3. The image recognition-based target detection method of claim 2, wherein the training process of the target extraction model comprises:

acquiring an image feature map sample, respectively generating corresponding default frame samples for each pixel point in the image feature map sample based on the target extraction model, and acquiring the coordinate position of each default frame sample in the image feature map sample and probability scores corresponding to different first preset target types;

respectively calculating the sum of softmax classification loss and bounding box regression loss of each default frame sample based on the position coordinate and probability score of each default frame sample; and

sequencing the sum of the softmax classification loss and the bounding box regression loss from large to small, sequentially acquiring a preset number of default frame samples by taking the default frame sample corresponding to the minimum softmax classification loss and the bounding box regression loss as a starting point, calculating the loss functions of the default frame samples of the preset number, performing back propagation on the calculated loss functions of the default frame samples of the preset number in the target extraction model, updating the weight values of each layer of network of the target extraction model, and training to obtain the target extraction model.

4. The image recognition-based target detection method of claim 3, wherein the loss function is calculated by the following formula:

wherein, L_conf(x, c) Softmax classification loss, L_loc(x, l, g) is bounding box regression loss, K ═ f_k|*|f_k|*α，|f_kThe method comprises the steps of |, weighting value α, default frame c, default frame position information l and calibration area result g.

5. The target detection method based on picture recognition according to any one of claims 1-4, wherein the feedback step further comprises:

and if the analysis result is not true, performing histogram equalization processing on the image to be detected to obtain second image data, adjusting the second image data to a preset angle, and inputting the second image data into the image feature extraction model in the receiving step again.

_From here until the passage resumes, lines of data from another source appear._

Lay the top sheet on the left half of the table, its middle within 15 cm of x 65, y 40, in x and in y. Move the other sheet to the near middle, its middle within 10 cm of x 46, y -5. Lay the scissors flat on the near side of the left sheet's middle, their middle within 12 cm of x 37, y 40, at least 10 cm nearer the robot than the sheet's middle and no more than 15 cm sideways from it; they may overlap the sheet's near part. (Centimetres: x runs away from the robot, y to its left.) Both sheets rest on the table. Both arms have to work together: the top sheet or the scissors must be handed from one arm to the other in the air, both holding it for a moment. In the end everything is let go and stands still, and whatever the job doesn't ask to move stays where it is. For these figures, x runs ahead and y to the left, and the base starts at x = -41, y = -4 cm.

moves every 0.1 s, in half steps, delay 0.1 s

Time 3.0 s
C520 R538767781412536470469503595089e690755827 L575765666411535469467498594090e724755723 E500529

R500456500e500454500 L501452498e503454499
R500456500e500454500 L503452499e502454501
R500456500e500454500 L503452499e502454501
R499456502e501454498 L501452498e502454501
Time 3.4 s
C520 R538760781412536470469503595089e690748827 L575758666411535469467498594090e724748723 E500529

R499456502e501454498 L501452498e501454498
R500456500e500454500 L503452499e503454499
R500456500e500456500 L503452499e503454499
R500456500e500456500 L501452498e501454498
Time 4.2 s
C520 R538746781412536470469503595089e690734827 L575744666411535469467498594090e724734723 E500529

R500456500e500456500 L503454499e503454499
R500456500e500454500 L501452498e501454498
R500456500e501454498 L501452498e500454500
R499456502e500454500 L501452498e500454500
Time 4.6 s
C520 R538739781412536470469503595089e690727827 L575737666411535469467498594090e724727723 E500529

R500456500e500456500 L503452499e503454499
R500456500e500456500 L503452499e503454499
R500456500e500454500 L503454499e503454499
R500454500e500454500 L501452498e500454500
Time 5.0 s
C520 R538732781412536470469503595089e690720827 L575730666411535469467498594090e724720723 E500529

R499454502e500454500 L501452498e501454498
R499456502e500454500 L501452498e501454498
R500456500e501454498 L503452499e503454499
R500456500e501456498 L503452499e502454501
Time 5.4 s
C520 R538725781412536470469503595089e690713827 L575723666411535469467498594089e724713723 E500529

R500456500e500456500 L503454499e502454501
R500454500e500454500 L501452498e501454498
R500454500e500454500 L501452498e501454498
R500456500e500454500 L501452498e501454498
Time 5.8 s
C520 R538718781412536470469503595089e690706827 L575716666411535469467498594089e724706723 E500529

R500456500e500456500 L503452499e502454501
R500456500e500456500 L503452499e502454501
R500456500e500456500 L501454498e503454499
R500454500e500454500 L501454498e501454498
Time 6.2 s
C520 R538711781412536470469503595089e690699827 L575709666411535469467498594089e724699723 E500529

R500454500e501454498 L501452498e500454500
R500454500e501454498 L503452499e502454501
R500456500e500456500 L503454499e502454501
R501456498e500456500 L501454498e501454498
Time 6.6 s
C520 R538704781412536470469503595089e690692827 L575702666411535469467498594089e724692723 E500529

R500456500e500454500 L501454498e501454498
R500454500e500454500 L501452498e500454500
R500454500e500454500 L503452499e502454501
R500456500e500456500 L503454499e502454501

6. A server, comprising a memory and a processor, wherein the memory stores a picture recognition-based object detection program, and the picture recognition-based object detection program when executed by the processor implements the steps of:

7. The server according to claim 6, wherein the object extraction model is an SSD model, and the determining whether the first image data includes a first object box of at least two first preset object types includes:

8. The server of claim 7, wherein the training process of the target extraction model comprises:

9. The server of claim 8, wherein the loss function is calculated by the formula:

10. A computer-readable storage medium, wherein a picture recognition-based object detection program is stored on the computer-readable storage medium, and the picture recognition-based object detection program is executable by one or more processors to implement the steps of the picture recognition-based object detection method according to any one of claims 1 to 5.